When groundwater flows through underground coal mines, metals and sulfate often leach from pyrite-laced coal and bedrock and discharge into a surface water body, becoming acid mine drainage. This source of water pollution is a serious threat to downstream water quality and aquatic life.

Over 15 months, Battelle scientists, including Courtney Johnson (pictured on the WWN home page), converted a liquid-liquid extraction process into a 30-gallon-per-minute demonstration plant located in St. Michael, Pa. (see plant interior, above).

In Pennsylvania alone, acid mine drainage has impaired more than 4,600 miles of waterways. The acid mine drainage discharging from a mine or coal tailing pile can range from 10 to more than 10,000 gallons per minute, and seasonal variations affect the flow rates and contaminant concentrations.

Battelle, in collaboration with Winner Global, LLC, has created the Acid Mine Drainage Value Extraction Process (AMD VEP) to purify acid mine drainage water and to recover the impurities as usable co-products. Battelle, based in Columbus, Ohio, is the world’s largest non-profit independent research and development organization. It explores emerging areas of science, develops and commercializes technology, and manages or co-manages laboratories for the U.S. Department of Energy and the U.S. Department of Homeland Security. Winner Global is a privately held technology company based in Sharon, Pa. Since 2003, it has been identifying emerging technologies and products that focus on homeland security, military defense, and environmental and energy markets.

The AMD VEP is being developed and demonstrated with funding from Winner Global, LLC, the Pennsylvania Department of Environmental Protection, and Battelle. Winner Global is launching a business based on the technology and has been fielding numerous inquiries from mining and environmental companies in Pennsylvania, West Virginia, and Ohio.

The AMD VEP team filed a comprehensive patent around flotation liquid-liquid extraction technology that emerged from this $3-million process development project. The intellectual property was derived from existing Battelle know-how in the area of liquid-liquid extraction of chromium from process water.

AMD VEP is an adaptation of a Battelle version of “liquid-liquid” extraction originally developed to remove chromium from plating shop process water. The method is used to separate compounds based on their relative solubilities in two different liquids – usually water and an organic solvent. After the polluted water is purified through the multi-staged AMD VEP, it can be discharged to a stream, reused as clean process water, or piped to a municipal drinking water plant for further treatment.

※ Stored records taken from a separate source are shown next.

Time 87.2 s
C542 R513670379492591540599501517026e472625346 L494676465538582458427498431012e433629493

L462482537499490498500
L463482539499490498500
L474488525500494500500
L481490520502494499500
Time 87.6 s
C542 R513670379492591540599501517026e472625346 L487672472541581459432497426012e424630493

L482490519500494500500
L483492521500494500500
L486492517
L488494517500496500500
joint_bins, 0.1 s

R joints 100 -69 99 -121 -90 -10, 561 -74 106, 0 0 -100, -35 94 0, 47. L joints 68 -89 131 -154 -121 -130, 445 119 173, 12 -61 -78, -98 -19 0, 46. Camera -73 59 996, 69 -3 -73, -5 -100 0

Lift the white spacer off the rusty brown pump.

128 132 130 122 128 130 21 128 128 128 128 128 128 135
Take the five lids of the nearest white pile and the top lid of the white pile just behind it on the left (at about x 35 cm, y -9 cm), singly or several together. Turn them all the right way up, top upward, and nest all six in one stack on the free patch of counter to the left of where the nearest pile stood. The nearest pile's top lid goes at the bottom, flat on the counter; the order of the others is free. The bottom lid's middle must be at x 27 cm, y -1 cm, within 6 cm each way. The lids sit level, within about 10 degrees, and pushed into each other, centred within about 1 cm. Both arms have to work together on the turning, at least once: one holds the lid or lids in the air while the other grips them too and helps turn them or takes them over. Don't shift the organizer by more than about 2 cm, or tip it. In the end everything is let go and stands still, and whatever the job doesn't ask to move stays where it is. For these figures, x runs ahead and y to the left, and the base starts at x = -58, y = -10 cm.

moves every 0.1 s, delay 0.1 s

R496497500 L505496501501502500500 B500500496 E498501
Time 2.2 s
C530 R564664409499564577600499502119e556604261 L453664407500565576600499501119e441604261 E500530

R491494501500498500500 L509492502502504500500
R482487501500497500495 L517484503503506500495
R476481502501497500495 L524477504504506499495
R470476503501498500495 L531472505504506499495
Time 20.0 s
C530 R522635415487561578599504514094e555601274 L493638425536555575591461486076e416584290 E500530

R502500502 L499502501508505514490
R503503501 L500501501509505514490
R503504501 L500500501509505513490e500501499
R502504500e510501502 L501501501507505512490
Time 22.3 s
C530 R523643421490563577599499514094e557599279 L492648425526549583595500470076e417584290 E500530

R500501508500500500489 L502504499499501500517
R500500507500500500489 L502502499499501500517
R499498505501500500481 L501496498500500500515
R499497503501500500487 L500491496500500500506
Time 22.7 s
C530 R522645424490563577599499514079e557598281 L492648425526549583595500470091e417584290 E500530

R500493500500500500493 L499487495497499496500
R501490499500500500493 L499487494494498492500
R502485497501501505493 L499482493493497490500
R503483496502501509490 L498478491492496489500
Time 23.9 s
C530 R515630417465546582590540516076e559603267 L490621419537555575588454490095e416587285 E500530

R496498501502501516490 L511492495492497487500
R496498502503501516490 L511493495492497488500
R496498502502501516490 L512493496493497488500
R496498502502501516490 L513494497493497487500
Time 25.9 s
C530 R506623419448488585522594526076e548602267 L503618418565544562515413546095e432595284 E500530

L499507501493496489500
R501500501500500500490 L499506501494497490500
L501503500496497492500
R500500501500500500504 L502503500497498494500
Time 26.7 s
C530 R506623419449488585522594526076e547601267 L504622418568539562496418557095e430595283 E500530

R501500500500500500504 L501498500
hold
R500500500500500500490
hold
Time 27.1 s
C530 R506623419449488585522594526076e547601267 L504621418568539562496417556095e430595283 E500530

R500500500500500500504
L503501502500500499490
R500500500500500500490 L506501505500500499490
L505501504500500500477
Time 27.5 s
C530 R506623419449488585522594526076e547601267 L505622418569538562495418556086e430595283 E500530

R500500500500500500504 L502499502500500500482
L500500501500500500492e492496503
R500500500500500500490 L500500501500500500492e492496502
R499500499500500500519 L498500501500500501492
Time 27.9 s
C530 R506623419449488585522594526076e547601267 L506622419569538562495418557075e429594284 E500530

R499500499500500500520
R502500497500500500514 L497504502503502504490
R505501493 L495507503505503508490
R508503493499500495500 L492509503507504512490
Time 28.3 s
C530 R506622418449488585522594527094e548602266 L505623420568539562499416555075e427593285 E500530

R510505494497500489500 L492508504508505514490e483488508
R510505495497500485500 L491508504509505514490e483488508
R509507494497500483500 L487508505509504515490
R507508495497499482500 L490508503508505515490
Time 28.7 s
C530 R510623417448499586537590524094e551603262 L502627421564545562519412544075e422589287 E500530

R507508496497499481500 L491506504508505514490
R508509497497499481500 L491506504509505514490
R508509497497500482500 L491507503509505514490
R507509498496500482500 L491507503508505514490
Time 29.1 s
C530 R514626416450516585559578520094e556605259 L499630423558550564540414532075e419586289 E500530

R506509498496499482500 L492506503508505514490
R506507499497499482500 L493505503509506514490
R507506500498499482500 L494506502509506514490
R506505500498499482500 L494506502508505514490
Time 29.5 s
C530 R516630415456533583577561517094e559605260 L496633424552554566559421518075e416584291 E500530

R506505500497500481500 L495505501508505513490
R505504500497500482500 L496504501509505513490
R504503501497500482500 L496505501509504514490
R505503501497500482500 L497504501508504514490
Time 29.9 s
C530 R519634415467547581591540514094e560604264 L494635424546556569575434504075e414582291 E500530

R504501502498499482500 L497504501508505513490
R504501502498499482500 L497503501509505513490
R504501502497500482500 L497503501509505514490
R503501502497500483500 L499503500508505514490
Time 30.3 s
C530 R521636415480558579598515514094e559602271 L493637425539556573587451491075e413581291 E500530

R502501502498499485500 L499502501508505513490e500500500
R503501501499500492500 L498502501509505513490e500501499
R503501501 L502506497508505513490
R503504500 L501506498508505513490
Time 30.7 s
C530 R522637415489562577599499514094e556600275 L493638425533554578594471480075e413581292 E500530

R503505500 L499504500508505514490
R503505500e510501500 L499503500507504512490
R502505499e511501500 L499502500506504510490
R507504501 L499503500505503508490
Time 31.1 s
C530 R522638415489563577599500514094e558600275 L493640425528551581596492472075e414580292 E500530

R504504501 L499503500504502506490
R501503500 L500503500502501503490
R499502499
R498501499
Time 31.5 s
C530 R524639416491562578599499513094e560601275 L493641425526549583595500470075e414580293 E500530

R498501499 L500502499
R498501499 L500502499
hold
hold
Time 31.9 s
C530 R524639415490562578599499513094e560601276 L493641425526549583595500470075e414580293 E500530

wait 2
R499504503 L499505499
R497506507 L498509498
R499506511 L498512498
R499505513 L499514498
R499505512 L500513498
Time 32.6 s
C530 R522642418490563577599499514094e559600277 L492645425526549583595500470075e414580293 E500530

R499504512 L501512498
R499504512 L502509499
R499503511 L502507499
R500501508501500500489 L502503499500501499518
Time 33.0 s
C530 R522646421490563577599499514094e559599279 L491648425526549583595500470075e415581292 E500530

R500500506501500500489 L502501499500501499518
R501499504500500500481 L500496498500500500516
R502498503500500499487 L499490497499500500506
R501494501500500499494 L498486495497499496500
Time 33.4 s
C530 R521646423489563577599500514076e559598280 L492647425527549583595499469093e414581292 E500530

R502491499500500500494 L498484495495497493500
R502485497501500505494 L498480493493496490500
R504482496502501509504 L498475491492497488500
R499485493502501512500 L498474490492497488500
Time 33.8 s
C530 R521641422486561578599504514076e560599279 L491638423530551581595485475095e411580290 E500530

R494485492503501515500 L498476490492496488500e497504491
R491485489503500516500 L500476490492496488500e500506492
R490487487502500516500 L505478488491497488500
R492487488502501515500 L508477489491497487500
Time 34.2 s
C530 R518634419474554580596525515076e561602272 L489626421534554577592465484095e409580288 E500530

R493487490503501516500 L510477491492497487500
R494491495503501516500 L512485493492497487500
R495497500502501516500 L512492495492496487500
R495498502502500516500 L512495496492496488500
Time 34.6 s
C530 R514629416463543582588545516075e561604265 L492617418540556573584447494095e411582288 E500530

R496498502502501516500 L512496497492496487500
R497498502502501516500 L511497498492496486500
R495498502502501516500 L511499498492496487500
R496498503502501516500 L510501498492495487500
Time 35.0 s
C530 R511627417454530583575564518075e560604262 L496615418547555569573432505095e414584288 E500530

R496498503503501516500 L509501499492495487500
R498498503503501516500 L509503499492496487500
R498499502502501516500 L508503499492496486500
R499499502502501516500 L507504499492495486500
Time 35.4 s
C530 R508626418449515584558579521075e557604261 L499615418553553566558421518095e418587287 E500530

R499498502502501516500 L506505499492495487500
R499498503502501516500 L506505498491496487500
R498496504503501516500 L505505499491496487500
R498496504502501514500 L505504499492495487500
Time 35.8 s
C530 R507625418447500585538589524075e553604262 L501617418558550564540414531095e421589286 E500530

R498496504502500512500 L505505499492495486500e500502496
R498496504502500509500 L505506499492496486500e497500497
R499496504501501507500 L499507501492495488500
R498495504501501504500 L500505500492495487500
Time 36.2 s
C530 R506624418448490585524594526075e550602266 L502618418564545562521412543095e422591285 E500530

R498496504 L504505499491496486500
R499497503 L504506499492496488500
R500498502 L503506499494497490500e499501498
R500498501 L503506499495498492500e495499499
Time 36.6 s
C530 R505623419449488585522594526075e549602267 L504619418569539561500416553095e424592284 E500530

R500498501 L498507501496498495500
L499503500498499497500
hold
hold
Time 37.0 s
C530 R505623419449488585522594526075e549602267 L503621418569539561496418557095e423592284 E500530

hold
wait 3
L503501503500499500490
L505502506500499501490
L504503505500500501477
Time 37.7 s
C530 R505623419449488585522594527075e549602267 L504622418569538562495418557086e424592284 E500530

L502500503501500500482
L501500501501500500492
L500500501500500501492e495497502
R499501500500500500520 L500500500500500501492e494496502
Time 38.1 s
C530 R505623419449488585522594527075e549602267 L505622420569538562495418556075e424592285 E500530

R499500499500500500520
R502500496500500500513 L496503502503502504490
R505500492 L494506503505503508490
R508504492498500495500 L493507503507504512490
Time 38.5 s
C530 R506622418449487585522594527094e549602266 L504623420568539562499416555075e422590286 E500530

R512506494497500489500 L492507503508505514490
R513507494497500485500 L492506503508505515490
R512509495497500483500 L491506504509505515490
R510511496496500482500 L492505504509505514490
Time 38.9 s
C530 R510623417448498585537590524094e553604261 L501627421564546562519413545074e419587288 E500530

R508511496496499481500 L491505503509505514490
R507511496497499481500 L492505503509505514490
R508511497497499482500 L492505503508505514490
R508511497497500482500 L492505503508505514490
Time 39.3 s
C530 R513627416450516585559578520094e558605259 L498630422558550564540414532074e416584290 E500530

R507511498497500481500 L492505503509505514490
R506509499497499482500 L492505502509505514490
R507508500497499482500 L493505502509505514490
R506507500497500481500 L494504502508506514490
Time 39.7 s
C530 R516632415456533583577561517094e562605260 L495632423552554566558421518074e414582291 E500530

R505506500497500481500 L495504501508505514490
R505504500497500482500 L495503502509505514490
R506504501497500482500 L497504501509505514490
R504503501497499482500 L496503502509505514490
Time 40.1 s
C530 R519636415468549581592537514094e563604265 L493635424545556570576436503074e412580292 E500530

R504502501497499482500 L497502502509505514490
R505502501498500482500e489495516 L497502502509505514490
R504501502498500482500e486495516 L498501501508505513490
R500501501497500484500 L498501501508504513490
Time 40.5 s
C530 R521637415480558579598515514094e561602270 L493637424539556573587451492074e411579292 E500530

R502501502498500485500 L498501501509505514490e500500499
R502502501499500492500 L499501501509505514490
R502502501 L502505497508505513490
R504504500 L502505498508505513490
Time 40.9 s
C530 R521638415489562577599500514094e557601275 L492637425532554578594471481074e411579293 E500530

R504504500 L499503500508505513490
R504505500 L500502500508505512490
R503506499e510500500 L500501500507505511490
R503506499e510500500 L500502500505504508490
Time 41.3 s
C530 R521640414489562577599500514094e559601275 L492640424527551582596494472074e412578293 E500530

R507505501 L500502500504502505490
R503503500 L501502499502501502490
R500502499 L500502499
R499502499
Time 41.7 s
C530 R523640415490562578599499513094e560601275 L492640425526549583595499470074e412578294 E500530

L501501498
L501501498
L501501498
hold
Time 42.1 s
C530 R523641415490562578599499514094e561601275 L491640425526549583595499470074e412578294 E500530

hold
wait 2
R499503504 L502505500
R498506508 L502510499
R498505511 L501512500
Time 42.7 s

In 15 months, the Battelle team converted this concept into a 30-gallon-per-minute field unit. The team based the technology on inherent kinetic efficiencies and used chemical engineering principles to enable an economic process scalable from 30 to 5,000 gallons per minute. Converting metal and sulfate pollution to saleable products is an added benefit.

The acid mine drainage water laden with sulfate and iron feeds into the Water Purification Stages where it sequentially contacts, in a counter-current flow path, an extractant solution formulated to efficiently pull these ions from the aqueous phase into the extractant phase.

The Water Purification Stages are a set of four mixer-settler units, which are two-compartment tanks. In the first compartment, a mixer pulls the extractant and the water into a mixing chamber. The two fluids are intimately mixed with a residence time of 60 to 90 seconds. From the mixing chamber, the combined effluent flows into the settling chamber where the organic extractant phase disengages from the water phase. The extractant, now containing the iron and sulfate ions, overflows an exit weir in the settling chamber and separates cleanly from the water phase, which underflows the same weir and exits as a separate stream with proportionately less iron and sulfate.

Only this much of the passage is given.